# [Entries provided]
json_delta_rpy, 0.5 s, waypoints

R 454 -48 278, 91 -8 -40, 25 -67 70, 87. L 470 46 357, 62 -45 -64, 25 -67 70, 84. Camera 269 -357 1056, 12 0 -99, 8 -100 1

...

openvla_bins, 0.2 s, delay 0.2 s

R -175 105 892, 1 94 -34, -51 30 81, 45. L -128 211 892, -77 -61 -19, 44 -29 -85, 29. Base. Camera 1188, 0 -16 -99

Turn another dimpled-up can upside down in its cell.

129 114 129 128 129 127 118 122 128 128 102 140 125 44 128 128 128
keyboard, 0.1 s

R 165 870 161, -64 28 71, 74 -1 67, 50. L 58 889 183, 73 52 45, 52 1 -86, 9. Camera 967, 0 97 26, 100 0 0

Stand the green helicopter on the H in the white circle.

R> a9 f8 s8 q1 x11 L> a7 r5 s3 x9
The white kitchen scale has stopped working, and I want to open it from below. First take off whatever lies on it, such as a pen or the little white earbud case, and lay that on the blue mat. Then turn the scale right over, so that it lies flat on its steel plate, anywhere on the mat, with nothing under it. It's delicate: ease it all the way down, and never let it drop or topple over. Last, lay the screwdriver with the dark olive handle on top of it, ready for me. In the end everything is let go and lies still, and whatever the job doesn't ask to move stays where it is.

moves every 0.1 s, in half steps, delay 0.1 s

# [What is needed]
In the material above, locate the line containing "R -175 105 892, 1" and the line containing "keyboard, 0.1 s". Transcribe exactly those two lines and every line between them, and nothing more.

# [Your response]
R -175 105 892, 1 94 -34, -51 30 81, 45. L -128 211 892, -77 -61 -19, 44 -29 -85, 29. Base. Camera 1188, 0 -16 -99

Turn another dimpled-up can upside down in its cell.

129 114 129 128 129 127 118 122 128 128 102 140 125 44 128 128 128
keyboard, 0.1 s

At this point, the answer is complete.